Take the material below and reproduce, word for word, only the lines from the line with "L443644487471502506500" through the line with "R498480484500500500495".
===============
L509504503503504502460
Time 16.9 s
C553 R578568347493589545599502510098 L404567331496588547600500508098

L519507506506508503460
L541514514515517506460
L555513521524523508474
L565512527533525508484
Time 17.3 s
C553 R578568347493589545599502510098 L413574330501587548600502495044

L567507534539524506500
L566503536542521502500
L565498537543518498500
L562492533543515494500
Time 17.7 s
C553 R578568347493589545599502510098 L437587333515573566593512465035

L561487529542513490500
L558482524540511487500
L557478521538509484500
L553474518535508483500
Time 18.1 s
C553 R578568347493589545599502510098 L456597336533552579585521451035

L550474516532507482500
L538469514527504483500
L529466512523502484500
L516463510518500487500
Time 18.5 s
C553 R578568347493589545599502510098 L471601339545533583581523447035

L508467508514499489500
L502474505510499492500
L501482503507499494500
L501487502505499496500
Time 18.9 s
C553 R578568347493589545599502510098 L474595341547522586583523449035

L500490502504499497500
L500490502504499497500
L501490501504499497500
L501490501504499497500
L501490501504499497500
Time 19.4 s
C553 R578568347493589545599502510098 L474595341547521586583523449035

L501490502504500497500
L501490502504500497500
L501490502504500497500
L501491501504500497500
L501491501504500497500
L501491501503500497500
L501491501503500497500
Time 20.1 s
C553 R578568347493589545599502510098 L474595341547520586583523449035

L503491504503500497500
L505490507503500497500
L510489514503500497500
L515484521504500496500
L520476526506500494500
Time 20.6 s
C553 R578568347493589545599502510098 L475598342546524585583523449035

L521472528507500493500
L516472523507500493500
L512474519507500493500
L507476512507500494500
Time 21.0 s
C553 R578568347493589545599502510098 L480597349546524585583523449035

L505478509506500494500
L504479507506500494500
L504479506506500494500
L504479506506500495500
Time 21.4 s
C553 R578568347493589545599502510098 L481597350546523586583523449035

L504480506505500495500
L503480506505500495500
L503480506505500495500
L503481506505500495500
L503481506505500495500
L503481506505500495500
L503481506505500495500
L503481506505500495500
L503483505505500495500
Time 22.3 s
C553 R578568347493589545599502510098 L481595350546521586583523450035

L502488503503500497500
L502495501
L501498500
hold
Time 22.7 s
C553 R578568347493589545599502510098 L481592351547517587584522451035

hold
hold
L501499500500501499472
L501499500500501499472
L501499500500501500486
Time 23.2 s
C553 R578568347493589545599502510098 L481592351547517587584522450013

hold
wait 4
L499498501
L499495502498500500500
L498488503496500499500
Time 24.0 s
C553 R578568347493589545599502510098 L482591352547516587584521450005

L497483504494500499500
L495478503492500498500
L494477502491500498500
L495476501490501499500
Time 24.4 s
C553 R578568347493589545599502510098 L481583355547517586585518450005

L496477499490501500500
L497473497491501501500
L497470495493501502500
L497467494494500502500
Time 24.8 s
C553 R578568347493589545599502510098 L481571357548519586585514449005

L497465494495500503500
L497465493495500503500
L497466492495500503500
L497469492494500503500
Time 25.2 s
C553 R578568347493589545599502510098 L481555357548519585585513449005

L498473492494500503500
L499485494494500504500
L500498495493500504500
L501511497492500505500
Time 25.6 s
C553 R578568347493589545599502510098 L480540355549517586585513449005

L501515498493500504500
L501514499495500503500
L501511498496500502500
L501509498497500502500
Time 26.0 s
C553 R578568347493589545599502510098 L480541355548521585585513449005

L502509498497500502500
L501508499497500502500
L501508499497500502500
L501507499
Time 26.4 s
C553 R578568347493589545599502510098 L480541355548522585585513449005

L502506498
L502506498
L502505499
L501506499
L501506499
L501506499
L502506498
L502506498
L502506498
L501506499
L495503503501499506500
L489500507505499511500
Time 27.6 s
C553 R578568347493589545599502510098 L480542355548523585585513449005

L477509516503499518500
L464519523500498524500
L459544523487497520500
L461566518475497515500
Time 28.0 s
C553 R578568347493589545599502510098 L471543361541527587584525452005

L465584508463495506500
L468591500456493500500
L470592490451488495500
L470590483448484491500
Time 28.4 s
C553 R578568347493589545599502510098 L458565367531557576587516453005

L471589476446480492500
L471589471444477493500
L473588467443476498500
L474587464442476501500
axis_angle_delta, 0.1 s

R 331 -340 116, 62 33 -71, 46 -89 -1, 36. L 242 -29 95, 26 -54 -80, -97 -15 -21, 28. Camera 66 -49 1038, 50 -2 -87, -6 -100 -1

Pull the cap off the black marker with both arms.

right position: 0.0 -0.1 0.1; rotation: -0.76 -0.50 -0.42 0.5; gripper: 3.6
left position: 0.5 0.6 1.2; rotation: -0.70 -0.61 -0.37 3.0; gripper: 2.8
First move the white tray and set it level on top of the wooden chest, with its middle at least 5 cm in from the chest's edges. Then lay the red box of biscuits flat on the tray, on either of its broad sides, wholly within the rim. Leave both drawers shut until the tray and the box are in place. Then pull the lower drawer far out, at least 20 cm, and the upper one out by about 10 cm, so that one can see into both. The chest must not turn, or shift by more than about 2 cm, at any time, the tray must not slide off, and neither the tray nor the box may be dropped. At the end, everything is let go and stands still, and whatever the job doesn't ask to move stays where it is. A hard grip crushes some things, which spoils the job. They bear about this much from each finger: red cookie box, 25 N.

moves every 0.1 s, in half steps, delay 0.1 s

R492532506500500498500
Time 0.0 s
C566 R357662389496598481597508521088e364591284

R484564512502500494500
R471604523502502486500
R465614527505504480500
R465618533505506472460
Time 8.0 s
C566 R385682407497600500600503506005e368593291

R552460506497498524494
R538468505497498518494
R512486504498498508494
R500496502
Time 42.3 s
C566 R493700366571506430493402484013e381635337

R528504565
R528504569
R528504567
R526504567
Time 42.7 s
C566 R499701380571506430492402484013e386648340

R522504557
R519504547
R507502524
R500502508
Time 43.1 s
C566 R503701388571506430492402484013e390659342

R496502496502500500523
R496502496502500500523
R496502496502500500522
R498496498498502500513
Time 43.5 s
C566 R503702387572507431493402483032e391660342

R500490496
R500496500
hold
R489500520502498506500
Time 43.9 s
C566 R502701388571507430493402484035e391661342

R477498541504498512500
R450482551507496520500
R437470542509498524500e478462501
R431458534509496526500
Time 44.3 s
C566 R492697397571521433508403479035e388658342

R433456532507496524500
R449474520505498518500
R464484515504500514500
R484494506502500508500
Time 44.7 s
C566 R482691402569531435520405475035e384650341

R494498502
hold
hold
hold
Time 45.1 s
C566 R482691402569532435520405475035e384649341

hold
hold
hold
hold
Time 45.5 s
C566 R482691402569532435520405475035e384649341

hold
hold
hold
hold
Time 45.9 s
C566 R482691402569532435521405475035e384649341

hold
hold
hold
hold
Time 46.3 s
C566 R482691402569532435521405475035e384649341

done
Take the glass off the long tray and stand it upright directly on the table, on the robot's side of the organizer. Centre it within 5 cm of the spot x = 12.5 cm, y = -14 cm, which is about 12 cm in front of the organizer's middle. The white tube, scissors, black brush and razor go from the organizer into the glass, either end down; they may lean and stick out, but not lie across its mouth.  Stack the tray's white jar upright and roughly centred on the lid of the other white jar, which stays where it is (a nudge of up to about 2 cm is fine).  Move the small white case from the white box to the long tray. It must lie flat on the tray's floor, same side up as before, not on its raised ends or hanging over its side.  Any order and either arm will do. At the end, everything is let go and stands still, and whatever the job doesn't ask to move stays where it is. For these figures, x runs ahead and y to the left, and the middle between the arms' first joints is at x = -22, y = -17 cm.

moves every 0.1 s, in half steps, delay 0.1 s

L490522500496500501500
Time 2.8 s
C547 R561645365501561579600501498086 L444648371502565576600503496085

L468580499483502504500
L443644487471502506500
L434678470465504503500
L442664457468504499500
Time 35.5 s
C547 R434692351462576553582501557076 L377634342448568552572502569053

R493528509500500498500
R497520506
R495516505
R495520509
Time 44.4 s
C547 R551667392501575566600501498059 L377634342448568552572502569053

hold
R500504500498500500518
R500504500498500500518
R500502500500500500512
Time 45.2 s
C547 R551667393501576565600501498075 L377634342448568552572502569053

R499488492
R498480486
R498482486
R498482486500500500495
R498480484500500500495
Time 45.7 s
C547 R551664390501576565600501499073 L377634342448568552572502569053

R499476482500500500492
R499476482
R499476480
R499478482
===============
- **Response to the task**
L443644487471502506500
L434678470465504503500
L442664457468504499500
Time 35.5 s
C547 R434692351462576553582501557076 L377634342448568552572502569053

R493528509500500498500
R497520506
R495516505
R495520509
Time 44.4 s
C547 R551667392501575566600501498059 L377634342448568552572502569053

hold
R500504500498500500518
R500504500498500500518
R500502500500500500512
Time 45.2 s
C547 R551667393501576565600501498075 L377634342448568552572502569053

R499488492
R498480486
R498482486
R498482486500500500495
R498480484500500500495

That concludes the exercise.